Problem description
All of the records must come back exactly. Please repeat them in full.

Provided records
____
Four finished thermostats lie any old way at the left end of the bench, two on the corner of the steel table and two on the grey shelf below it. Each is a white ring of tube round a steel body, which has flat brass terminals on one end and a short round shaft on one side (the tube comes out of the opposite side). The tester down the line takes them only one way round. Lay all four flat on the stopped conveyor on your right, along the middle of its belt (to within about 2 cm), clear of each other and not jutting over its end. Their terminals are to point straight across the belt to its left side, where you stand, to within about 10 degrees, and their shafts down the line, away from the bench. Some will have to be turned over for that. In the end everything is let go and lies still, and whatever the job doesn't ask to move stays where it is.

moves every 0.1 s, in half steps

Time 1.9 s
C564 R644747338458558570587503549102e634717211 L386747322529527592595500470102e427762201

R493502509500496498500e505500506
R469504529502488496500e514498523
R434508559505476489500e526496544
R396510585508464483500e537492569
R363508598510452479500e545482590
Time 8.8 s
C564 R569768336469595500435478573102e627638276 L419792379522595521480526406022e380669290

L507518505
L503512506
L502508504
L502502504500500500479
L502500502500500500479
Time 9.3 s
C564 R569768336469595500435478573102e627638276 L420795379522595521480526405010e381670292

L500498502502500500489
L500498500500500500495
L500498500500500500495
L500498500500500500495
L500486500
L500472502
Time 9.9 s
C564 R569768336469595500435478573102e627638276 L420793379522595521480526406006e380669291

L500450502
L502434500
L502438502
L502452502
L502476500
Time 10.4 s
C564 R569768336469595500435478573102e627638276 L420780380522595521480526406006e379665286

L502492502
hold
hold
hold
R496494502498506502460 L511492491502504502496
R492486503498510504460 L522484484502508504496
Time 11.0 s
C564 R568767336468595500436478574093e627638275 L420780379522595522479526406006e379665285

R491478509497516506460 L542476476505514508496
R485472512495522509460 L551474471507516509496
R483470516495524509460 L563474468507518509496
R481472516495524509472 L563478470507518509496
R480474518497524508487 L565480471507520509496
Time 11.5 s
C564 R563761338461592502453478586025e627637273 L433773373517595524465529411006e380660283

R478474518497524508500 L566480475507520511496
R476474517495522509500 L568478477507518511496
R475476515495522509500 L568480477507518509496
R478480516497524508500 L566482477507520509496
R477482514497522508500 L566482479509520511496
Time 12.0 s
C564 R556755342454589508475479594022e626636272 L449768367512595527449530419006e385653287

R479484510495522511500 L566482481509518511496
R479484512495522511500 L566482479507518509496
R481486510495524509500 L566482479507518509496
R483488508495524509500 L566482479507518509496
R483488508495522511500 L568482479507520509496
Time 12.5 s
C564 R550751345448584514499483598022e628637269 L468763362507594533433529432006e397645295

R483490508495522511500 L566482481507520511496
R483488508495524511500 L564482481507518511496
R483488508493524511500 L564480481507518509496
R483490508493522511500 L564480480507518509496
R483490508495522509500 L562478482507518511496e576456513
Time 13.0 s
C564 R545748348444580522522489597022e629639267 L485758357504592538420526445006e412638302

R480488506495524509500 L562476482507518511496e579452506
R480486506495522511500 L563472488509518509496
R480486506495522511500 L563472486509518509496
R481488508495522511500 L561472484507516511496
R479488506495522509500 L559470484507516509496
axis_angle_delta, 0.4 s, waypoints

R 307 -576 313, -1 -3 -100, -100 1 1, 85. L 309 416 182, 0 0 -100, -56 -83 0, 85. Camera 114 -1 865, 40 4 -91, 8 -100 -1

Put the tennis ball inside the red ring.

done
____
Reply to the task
Four finished thermostats lie any old way at the left end of the bench, two on the corner of the steel table and two on the grey shelf below it. Each is a white ring of tube round a steel body, which has flat brass terminals on one end and a short round shaft on one side (the tube comes out of the opposite side). The tester down the line takes them only one way round. Lay all four flat on the stopped conveyor on your right, along the middle of its belt (to within about 2 cm), clear of each other and not jutting over its end. Their terminals are to point straight across the belt to its left side, where you stand, to within about 10 degrees, and their shafts down the line, away from the bench. Some will have to be turned over for that. In the end everything is let go and lies still, and whatever the job doesn't ask to move stays where it is.

moves every 0.1 s, in half steps

Time 1.9 s
C564 R644747338458558570587503549102e634717211 L386747322529527592595500470102e427762201

R493502509500496498500e505500506
R469504529502488496500e514498523
R434508559505476489500e526496544
R396510585508464483500e537492569
R363508598510452479500e545482590
Time 8.8 s
C564 R569768336469595500435478573102e627638276 L419792379522595521480526406022e380669290

L507518505
L503512506
L502508504
L502502504500500500479
L502500502500500500479
Time 9.3 s
C564 R569768336469595500435478573102e627638276 L420795379522595521480526405010e381670292

L500498502502500500489
L500498500500500500495
L500498500500500500495
L500498500500500500495
L500486500
L500472502
Time 9.9 s
C564 R569768336469595500435478573102e627638276 L420793379522595521480526406006e380669291

L500450502
L502434500
L502438502
L502452502
L502476500
Time 10.4 s
C564 R569768336469595500435478573102e627638276 L420780380522595521480526406006e379665286

L502492502
hold
hold
hold
R496494502498506502460 L511492491502504502496
R492486503498510504460 L522484484502508504496
Time 11.0 s
C564 R568767336468595500436478574093e627638275 L420780379522595522479526406006e379665285

R491478509497516506460 L542476476505514508496
R485472512495522509460 L551474471507516509496
R483470516495524509460 L563474468507518509496
R481472516495524509472 L563478470507518509496
R480474518497524508487 L565480471507520509496
Time 11.5 s
C564 R563761338461592502453478586025e627637273 L433773373517595524465529411006e380660283

R478474518497524508500 L566480475507520511496
R476474517495522509500 L568478477507518511496
R475476515495522509500 L568480477507518509496
R478480516497524508500 L566482477507520509496
R477482514497522508500 L566482479509520511496
Time 12.0 s
C564 R556755342454589508475479594022e626636272 L449768367512595527449530419006e385653287

R479484510495522511500 L566482481509518511496
R479484512495522511500 L566482479507518509496
R481486510495524509500 L566482479507518509496
R483488508495524509500 L566482479507518509496
R483488508495522511500 L568482479507520509496
Time 12.5 s
C564 R550751345448584514499483598022e628637269 L468763362507594533433529432006e397645295

R483490508495522511500 L566482481507520511496
R483488508495524511500 L564482481507518511496
R483488508493524511500 L564480481507518509496
R483490508493522511500 L564480480507518509496
R483490508495522509500 L562478482507518511496e576456513
Time 13.0 s
C564 R545748348444580522522489597022e629639267 L485758357504592538420526445006e412638302

R480488506495524509500 L562476482507518511496e579452506
R480486506495522511500 L563472488509518509496
R480486506495522511500 L563472486509518509496
R481488508495522511500 L561472484507516511496
R479488506495522509500 L559470484507516509496
axis_angle_delta, 0.4 s, waypoints

R 307 -576 313, -1 -3 -100, -100 1 1, 85. L 309 416 182, 0 0 -100, -56 -83 0, 85. Camera 114 -1 865, 40 4 -91, 8 -100 -1

Put the tennis ball inside the red ring.

done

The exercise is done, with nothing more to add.